- Texte visé : Texte de la commission sur le projet de loi, après engagement de la procédure accélérée, d’urgence pour la protection et la souveraineté agricoles (n°2632)., n° 2765-A0
- Stade de lecture : 1ère lecture (1ère assemblée saisie)
- Examiné par : Assemblée nationale (séance publique)
À l’alinéa 4, supprimer les mots :
« en priorité ».
La compensation environnementale a été modifiée par la loi industrie verte, avec l’ajout de la notion de « proximité fonctionnelle » et la création des sites naturels de compensation, restauration et renaturation (SNCRR). Ces évolutions, combinées aux coefficients appliqués pour la compensation environnementale, entraînent une augmentation du rachat de foncier, notamment agricole, pour répondre aux obligations de compensation.

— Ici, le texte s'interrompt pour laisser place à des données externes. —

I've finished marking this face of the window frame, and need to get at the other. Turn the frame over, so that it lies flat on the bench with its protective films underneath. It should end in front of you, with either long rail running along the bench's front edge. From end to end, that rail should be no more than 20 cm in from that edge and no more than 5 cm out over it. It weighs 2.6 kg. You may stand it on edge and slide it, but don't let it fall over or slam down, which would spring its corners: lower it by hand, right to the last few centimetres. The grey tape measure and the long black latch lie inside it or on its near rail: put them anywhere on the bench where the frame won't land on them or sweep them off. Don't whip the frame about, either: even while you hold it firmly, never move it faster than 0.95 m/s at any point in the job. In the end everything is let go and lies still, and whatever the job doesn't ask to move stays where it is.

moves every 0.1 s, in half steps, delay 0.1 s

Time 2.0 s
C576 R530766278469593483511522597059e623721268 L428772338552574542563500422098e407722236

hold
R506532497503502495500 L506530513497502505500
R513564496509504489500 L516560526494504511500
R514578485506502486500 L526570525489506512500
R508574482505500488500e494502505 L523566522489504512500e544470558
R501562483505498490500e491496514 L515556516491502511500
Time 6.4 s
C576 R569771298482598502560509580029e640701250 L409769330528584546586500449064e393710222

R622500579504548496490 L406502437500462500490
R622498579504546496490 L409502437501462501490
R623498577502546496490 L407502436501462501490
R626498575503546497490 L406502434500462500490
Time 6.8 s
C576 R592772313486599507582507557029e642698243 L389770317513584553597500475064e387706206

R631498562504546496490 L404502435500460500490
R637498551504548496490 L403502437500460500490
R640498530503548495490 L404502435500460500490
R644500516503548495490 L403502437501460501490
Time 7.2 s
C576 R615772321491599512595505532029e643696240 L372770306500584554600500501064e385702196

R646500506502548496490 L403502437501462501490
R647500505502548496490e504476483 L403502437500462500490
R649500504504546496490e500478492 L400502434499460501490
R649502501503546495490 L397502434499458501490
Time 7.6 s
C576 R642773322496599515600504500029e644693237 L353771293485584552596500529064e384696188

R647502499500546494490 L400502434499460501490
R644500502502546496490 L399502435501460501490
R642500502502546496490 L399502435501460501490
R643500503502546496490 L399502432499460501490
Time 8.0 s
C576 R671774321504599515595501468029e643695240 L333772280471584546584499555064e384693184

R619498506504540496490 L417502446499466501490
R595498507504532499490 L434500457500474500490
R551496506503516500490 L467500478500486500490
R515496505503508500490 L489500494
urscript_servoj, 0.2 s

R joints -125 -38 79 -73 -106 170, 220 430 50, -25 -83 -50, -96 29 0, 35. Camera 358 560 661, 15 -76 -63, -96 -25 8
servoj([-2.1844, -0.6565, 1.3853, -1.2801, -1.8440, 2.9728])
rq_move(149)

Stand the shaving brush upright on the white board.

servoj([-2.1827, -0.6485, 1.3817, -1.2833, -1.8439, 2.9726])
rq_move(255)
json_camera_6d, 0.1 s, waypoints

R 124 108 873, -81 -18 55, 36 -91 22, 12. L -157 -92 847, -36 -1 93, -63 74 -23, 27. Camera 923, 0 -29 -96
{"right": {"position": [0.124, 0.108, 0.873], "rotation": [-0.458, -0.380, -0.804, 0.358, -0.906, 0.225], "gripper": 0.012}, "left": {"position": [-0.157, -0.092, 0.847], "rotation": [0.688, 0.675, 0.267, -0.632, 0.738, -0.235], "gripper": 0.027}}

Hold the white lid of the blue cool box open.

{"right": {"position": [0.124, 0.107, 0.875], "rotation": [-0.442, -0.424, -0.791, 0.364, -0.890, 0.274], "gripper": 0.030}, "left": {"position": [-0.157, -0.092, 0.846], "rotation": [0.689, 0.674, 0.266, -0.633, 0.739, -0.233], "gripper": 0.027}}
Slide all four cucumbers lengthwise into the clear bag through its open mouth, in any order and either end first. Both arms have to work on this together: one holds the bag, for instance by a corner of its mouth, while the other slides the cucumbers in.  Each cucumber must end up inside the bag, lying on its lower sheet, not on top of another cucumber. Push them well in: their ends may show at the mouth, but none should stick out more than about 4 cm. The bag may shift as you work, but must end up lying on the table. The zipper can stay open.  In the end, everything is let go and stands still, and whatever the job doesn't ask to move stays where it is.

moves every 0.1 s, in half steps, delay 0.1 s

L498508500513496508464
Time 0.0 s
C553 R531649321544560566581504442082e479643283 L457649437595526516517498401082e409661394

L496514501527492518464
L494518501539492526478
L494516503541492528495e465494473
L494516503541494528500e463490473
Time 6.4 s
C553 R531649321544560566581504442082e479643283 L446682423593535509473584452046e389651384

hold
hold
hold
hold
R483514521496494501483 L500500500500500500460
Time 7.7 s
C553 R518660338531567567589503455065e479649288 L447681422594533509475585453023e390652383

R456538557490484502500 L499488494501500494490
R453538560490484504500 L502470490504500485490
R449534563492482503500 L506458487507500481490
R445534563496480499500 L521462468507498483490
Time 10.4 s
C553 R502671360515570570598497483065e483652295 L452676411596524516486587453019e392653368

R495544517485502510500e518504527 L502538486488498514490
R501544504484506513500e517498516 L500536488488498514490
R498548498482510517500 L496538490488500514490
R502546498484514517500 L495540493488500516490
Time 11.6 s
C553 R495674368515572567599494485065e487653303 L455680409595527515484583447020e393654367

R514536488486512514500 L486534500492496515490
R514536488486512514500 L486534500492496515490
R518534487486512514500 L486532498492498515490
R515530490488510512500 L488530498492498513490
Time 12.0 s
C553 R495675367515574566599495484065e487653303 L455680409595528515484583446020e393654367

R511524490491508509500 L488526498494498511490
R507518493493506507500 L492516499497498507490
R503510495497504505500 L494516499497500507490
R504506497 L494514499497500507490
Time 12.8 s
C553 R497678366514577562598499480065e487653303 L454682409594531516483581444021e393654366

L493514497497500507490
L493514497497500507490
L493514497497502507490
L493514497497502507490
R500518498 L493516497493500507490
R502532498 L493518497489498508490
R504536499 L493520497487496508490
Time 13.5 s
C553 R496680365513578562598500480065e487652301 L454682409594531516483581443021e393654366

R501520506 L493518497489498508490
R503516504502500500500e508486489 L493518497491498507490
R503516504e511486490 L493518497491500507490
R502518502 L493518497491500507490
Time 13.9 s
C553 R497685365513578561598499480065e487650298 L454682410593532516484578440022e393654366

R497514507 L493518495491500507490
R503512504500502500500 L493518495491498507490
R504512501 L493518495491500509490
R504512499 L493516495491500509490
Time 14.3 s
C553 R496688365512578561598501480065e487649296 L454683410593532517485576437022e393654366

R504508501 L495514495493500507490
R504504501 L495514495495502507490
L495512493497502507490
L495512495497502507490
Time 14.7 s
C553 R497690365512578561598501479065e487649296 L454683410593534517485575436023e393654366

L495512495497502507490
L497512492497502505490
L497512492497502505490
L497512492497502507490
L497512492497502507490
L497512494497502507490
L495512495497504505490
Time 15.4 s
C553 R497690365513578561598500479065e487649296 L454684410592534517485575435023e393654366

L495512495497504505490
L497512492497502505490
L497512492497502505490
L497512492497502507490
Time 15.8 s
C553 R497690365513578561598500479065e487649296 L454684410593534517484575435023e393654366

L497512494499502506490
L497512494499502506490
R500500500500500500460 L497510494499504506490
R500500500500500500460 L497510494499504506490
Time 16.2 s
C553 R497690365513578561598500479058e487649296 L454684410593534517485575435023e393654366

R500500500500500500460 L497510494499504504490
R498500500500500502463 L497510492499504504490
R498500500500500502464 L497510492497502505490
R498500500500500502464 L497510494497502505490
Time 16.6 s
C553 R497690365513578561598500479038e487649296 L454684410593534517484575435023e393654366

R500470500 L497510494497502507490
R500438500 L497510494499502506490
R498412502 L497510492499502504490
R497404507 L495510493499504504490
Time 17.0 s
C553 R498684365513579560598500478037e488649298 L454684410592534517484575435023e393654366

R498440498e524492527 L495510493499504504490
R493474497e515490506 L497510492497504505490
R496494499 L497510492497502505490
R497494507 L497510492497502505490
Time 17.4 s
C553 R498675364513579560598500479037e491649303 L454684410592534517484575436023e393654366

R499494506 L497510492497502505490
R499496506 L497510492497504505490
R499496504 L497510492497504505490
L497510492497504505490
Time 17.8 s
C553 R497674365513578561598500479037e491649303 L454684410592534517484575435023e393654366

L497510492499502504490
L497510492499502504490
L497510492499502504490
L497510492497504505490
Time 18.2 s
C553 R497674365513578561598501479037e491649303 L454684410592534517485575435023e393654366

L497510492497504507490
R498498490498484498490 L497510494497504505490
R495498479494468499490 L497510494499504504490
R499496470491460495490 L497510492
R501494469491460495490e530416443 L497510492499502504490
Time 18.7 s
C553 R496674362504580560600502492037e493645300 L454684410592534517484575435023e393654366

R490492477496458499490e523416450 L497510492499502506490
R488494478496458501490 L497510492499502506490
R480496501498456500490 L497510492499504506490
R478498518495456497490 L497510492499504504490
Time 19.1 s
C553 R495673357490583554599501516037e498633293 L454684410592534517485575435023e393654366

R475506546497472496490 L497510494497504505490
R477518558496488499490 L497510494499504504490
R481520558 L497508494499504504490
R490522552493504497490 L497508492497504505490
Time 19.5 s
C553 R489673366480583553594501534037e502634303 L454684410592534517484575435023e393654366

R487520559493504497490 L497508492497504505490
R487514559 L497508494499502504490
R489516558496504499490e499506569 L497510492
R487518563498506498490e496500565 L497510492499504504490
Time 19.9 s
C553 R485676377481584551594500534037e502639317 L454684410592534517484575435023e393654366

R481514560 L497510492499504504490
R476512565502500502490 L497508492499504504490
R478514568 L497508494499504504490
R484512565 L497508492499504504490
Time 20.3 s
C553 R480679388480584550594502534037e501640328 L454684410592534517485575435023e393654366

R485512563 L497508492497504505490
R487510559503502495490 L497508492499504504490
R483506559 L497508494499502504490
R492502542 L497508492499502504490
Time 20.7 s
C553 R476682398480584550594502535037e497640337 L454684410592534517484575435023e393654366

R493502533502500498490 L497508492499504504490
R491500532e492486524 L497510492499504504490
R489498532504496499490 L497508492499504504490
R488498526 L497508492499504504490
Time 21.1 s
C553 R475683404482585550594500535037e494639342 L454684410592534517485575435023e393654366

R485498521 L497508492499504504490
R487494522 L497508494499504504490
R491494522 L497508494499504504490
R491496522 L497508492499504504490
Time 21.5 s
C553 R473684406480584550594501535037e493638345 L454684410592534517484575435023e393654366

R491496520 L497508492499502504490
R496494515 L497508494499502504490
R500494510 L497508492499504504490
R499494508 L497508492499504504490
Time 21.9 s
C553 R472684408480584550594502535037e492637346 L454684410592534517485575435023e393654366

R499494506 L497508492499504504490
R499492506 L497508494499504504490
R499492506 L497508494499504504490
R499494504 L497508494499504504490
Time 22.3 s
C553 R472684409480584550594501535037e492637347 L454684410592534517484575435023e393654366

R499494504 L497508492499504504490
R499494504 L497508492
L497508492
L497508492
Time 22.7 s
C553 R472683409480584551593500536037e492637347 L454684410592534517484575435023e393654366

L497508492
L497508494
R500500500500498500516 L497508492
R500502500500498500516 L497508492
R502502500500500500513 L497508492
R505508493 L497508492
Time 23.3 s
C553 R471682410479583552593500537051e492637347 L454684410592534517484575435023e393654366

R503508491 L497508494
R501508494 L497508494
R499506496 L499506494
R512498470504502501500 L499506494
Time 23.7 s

Par exemple, sur le territoire de Dunkerque, les obligations de compensation pour les travaux du port concernent 1 500 hectares, voire plus.
Dans ce contexte, les agriculteurs subissent une double peine : la perte de surface liée au projet lui-même et la perte de surface liée à la compensation. C’est pourquoi cet amendement vise à supprimer la possibilité d’effectuer des mesures de compensation sur des terres agricoles, qui doivent être préservées pour répondre aux enjeux de souveraineté agricole et alimentaire.
Cet amendement a été travaillé avec la FNSEA.